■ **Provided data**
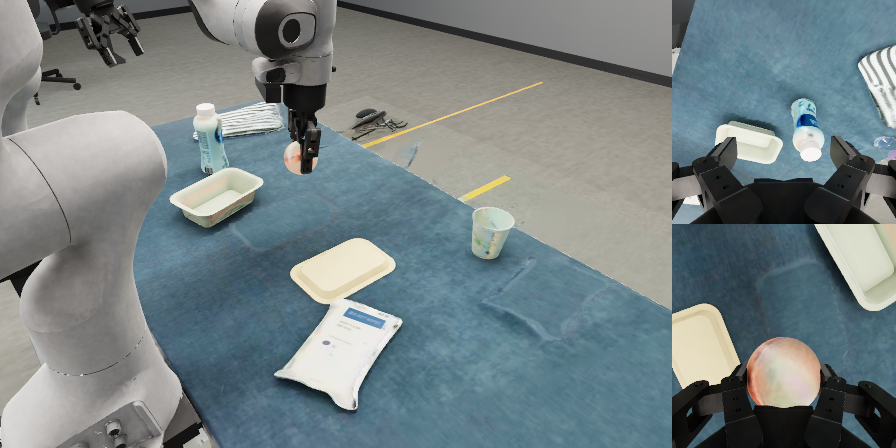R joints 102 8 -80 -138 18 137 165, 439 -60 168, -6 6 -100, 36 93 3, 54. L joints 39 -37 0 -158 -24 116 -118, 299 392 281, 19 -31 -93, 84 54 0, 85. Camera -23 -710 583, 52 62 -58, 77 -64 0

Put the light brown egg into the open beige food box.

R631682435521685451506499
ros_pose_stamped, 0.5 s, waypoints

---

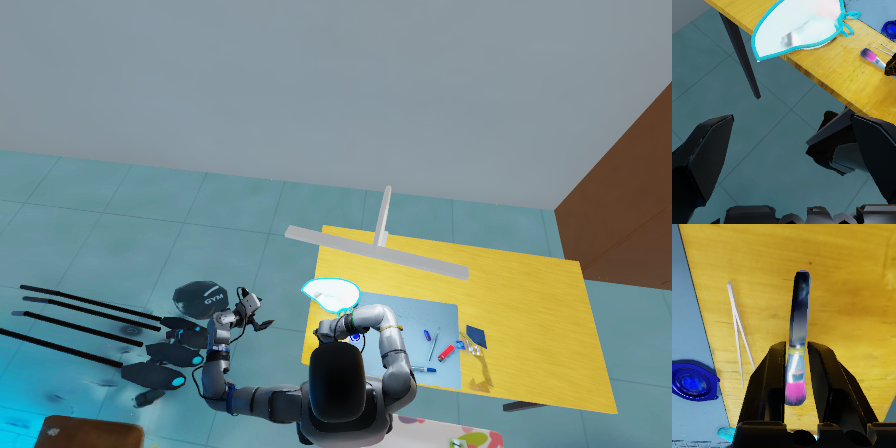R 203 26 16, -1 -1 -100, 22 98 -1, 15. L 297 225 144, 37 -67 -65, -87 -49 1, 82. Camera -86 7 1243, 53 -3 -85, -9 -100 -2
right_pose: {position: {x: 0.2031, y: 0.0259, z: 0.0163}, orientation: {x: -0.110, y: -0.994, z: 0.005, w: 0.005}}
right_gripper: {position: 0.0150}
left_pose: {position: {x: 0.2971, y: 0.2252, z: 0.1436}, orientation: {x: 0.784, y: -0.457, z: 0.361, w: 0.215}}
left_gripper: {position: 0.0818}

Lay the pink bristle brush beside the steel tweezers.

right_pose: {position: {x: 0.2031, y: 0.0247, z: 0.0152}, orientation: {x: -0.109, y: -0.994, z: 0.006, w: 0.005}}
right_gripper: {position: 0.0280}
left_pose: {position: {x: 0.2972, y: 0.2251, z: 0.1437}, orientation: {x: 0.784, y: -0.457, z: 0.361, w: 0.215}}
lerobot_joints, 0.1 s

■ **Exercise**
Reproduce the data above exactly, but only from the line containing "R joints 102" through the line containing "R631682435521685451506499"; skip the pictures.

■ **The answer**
R joints 102 8 -80 -138 18 137 165, 439 -60 168, -6 6 -100, 36 93 3, 54. L joints 39 -37 0 -158 -24 116 -118, 299 392 281, 19 -31 -93, 84 54 0, 85. Camera -23 -710 583, 52 62 -58, 77 -64 0

Put the light brown egg into the open beige food box.

R631682435521685451506499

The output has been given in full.